Porphyrias are classified into acute hepatic porphyrias (AHP) and photosensitive porphyrias. AHPs result from hepatic overproduction of porphyrin precursors, aminolevulinic acid (ALA), and porphobilinogen (PBG), and include acute intermittent porphyria (AIP), variegate porphyria (VP), hereditary coproporphyria (HCP), and 5-aminolevulinate dehydratase deficiency porphyria (ALAD-P). Clinical manifestations are characterized by acute neurovisceral symptoms, such as abdominal pain, nausea, vomiting, constipation, muscle weakness, neuropathy, tachycardia, and hypertension5. Symptomatic AHPs affect approximately 1 in 100,000 patients; however, it is estimated that there is a diagnostic delay of more than 15 years from initial presentation5.
ALAD deficiency is a rare autosomal recessive disorder (with only eight documented cases worldwide) in which enzyme activity is less than 3% of normal6,7, resulting in little or no elevation of PBG but marked increases in urinary ALA and coproporphyrin III7. No cases of this type of porphyria have been documented in Colombia.

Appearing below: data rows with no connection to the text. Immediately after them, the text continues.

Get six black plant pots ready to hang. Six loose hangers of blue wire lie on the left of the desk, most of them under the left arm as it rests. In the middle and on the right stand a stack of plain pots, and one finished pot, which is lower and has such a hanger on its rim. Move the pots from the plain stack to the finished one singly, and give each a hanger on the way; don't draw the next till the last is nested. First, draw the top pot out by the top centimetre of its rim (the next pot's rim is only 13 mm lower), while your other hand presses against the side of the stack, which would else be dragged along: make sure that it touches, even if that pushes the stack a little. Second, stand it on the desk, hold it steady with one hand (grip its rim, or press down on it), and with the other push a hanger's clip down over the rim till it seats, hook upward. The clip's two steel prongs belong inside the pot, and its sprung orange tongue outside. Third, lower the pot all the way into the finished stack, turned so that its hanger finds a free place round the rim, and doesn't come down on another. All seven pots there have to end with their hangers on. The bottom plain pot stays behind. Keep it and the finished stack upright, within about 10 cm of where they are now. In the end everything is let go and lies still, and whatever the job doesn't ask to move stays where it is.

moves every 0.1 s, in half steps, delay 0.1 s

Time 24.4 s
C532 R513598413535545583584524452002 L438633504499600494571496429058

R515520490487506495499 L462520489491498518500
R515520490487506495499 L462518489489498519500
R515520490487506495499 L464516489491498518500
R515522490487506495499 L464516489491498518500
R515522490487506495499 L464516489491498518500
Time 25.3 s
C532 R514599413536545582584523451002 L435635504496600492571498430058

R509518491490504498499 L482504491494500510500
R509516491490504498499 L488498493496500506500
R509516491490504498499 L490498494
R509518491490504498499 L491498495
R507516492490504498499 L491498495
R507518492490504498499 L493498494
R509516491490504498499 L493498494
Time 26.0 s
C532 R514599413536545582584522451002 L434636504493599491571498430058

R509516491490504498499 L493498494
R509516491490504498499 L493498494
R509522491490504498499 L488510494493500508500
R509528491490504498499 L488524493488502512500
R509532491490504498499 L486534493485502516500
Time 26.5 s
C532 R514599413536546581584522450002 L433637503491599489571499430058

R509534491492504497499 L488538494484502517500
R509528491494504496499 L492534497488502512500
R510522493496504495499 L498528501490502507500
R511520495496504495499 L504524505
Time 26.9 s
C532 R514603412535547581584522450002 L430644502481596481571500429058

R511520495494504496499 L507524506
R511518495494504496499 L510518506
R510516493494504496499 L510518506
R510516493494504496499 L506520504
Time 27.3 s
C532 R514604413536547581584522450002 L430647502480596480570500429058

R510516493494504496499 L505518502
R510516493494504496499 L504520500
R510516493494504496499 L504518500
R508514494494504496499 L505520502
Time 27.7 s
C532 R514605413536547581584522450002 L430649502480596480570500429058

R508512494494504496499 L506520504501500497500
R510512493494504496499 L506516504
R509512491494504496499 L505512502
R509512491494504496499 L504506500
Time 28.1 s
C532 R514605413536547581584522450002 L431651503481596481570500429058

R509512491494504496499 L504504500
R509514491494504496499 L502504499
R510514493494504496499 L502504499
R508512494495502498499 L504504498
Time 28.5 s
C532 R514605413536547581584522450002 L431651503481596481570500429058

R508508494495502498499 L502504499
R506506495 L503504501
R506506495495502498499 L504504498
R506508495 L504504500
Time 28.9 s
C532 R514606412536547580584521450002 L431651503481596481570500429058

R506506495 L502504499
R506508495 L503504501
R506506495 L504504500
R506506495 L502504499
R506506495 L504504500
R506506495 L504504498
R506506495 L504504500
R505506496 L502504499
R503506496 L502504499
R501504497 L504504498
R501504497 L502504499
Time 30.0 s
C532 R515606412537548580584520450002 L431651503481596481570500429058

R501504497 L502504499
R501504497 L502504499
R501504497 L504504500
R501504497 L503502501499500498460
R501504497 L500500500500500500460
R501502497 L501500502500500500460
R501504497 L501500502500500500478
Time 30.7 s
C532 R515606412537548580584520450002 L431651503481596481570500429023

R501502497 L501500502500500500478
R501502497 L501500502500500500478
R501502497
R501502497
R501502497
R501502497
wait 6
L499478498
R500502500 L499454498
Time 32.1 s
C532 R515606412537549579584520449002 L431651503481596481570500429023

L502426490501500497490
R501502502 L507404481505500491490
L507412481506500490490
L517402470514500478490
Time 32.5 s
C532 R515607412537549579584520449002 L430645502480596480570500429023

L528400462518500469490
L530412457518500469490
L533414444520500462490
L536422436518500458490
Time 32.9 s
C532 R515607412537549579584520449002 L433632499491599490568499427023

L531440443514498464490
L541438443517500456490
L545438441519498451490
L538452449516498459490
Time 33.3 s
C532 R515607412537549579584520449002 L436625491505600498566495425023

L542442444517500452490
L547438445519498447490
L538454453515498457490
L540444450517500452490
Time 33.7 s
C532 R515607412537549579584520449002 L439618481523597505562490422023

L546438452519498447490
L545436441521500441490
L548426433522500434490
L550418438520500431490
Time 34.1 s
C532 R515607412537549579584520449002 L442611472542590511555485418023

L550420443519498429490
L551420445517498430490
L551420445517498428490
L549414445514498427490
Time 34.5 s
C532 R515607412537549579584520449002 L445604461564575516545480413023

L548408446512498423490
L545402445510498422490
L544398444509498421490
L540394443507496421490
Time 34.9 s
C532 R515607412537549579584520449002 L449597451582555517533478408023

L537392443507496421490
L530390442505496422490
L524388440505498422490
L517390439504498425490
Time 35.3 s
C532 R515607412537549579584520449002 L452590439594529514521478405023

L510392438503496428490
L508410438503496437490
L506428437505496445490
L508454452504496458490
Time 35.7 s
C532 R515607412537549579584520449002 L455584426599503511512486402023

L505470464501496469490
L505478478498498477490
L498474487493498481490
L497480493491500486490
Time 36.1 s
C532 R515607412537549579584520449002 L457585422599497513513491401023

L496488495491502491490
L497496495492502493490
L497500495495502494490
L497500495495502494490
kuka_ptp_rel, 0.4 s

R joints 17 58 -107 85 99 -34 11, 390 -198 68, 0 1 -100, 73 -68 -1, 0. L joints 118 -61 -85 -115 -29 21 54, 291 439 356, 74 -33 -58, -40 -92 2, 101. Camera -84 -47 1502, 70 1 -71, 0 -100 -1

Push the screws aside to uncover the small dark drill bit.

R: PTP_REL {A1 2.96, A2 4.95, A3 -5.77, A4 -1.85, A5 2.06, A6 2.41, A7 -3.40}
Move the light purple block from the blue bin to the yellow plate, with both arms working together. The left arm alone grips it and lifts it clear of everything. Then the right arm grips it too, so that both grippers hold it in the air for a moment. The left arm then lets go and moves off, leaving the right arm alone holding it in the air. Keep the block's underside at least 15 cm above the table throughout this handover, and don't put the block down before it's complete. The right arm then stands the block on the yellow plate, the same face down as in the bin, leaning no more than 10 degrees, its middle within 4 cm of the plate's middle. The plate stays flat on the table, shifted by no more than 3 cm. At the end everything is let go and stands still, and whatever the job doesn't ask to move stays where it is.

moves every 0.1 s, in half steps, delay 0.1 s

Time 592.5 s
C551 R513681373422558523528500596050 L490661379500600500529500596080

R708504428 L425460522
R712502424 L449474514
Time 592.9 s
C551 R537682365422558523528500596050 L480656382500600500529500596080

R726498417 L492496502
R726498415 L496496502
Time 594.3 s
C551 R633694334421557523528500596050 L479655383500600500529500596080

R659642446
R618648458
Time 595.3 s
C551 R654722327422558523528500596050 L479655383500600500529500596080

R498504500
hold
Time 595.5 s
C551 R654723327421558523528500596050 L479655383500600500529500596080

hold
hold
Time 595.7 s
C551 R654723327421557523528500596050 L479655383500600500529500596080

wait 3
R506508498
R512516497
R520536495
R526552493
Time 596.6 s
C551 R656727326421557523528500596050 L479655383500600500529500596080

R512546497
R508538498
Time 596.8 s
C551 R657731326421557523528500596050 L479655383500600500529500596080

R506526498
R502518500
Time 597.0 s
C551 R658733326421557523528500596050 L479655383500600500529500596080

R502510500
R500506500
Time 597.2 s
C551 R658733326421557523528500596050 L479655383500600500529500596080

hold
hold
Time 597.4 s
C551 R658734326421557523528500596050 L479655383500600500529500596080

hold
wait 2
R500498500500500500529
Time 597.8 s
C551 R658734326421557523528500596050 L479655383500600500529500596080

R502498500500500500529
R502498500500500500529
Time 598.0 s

The initial approach for an acute porphyria episode is a multidisciplinary management strategy ranging from hospitalization to intensive care, depending on the severity of presentation. Key management principles include avoidance of triggering factors, caloric supplementation, and often hematotherapy5,8, with liver transplantation as a last resort8. Long-term complications include liver disease (cirrhosis and hepatocellular carcinoma), hypertension, and chronic kidney disease.
This case report presents a clinical phenotype of ALAD deficiency porphyria with a history of urine discoloration and recurrent abdominal pain. The initial diagnostic approach was diverted due to a suspected diagnosis of paroxysmal nocturnal hemoglobinuria, further complicated by cutaneous manifestations and interstitial nephritis likely associated with the patient’s intake of nonsteroidal anti-inflammatory drugs (NSAIDs) for symptom management. Mutation confirmation was not possible due to discontinuation of follow-up by the patient, but this case contributes to the literature by providing an approach to diagnostic testing and a review of relevant studies.
Case Description
This case involves a 24-year-old male with no significant medical, toxicological, family, or perinatal history. He presented with a four-day clinical course characterized by severe epigastric and bilateral lumbar pain, described as stabbing and rated 10/10 on the visual analog scale (VAS). These symptoms were associated with changes in urine color (Figure 1), pruritic skin lesions, loose stools, emesis episodes, and a documented fever of 38.7°C.
Initial evaluation recorded normal vital signs, diffuse abdominal tenderness on palpation without masses, organomegaly, or peritoneal irritation. Erythematous-edematous pruritic plaques with central pallor were observed, primarily affecting the upper limbs and trunk (Figure 2).
Source: Author’s File.
Figure 2 Pruritic skin lesions presenting as erythematous-edematous plaques with central pallor, predominantly on the upper limbs and trunk.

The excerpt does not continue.